Papers by Author: Xian Hui Song

Abstract: Carbon fiber reinforced concrete (CFRC) structures exhibit both strain sensibility and temperature sensibility, which are coupled with each other when used in traffic or health monitoring for concrete structures. This coupling property results in inaccurateness of measured deformation. In this paper Four-probe Difference Method is used to detach the above two effects according to loaded conditions of structures and different characteristics of the two effects. The theoretical and experimental results indicate that the method is feasible and effective.

Abstract: Structural health monitoring (SHM) is becoming a popular topic. Carbon fiber reinforced concrete (CFRC) is an intrinsically smart material that can sense strain. The resistivity increases reversibly under tension and decreases under compression. A new skin-like sensor —cement-based smart layer had been put forward, which can serve as whole field strain sensor. The smart layer is satisfactorily consistent with concrete structure. The smart layer is a thin carbon fiber mat cementbased composite material layer with finite electrodes. It can cover the surface of concrete structure, and provide on-line reliable information about the deformation of whole concrete structure. The static characteristics of the new-type sensor had been researched. Its gage factor is 20-25 under tension and 25-30 under compression within the elastic deformation range. Furthermore the smart layer has satisfactory linearity and repeatability. In this paper, the sensor characteristics of the bare carbon fiber mat have been reached. The resistivity of carbon fiber mat has good agreement with strain under uniaxial tension. The gage factor can be up to 375, and the sensor limit can be up to 10000 microstrain. The strain and the fractional change in electrical resistance .R/R0 are totally reversible and reproducible under cyclic loading and amplitude-variable cyclic tensile loading.

Abstract: Based on the functional characteristics of carbon fiber reinforced concrete (CFRC), an improved infrared nondestructive testing method, to detect crack in CFRC by using infrared thermography, is presented in this paper. The principle is that when a CFRC specimen is applied a low voltage, crack existing in the specimen will result in non-homogeneous surface temperature distribution due to the electro-thermal effect of the material. Monitoring the temperature difference on the surface, the crack under the observed surface can be inspected by using infrared thermography. In theory, the mechanism causing the temperature difference comes down to an unsteady heat transfer problem with internal energy sources. In the case of the thermo-physical property of CFRC as given, the sensitivity of this method to the depth of the crack is analyzed by numerical computation.

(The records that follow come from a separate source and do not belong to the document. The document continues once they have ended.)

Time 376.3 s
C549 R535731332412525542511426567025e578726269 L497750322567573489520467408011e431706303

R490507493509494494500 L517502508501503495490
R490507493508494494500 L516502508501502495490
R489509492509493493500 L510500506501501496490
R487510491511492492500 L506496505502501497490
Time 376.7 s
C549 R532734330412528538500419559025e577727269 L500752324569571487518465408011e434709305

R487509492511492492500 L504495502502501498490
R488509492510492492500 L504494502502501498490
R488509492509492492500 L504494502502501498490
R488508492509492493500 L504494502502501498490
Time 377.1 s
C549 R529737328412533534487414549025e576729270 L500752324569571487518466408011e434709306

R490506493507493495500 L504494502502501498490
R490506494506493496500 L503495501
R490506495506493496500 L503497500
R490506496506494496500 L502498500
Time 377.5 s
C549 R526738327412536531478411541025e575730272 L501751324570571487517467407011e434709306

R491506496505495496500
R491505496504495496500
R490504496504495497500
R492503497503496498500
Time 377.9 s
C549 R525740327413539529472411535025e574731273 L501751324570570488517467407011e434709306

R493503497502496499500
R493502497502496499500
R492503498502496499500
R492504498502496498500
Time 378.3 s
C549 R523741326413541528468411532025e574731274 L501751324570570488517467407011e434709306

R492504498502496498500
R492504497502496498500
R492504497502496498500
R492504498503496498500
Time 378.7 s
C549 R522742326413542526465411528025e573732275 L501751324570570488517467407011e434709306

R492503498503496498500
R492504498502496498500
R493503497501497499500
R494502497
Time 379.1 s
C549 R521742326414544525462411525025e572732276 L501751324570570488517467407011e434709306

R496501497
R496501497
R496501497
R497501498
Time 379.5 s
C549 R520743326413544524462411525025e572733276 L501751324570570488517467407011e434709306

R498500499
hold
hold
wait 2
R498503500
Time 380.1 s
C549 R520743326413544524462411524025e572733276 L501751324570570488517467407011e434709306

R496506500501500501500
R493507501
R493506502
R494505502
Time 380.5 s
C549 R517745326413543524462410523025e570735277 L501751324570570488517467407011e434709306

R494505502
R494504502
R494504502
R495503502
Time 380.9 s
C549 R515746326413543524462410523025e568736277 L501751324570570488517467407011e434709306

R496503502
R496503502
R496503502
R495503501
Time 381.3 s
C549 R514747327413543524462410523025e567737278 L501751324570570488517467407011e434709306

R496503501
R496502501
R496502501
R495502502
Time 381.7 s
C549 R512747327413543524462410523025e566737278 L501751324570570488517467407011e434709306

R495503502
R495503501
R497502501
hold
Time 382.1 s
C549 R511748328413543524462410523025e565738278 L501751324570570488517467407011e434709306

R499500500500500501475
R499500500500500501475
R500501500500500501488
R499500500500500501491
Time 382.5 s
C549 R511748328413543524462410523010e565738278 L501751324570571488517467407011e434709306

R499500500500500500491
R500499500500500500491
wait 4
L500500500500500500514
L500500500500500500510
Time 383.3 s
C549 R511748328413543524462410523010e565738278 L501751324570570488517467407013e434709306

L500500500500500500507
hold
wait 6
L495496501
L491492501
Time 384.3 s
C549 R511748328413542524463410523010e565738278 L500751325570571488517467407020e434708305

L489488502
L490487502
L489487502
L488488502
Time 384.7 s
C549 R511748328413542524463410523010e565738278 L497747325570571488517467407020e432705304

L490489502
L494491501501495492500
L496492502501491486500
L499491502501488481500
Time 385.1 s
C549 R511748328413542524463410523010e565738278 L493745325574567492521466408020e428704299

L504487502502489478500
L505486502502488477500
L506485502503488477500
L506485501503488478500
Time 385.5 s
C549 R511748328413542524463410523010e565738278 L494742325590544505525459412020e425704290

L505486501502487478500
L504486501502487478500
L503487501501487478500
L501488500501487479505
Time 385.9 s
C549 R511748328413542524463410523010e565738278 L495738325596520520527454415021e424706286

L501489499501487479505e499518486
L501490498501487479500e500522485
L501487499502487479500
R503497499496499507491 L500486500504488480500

Abstract: Cement structures such as bridges and dams often come into being distortion or exhibit excessive thermal stresses due to the sun radiation or freeze-thaw cycle. Therefore, temperature especially inner temperature difference or deformation of structures must be controlled or regulated sometimes in order to reduce thermal stresses or excessive deformation and to extend the life-span of structures. In this paper, the electro-thermal effects of smart cement are used to adjust temperature difference or deformation of concrete beams without the need of peripheral non-structural materials. Concrete beams for temperature and deformation adjustment were fabricated, and some experimental results as well as the related conclusions about temperature difference and deformation were produced. Based on these results, experiments of temperature difference or deflection adjustment are further conducted successfully. The research results in this paper are the bases of temperature and deformation adjustment for mass concrete structures. A new path will be broken to adjust temperature or deformation easily for some structures.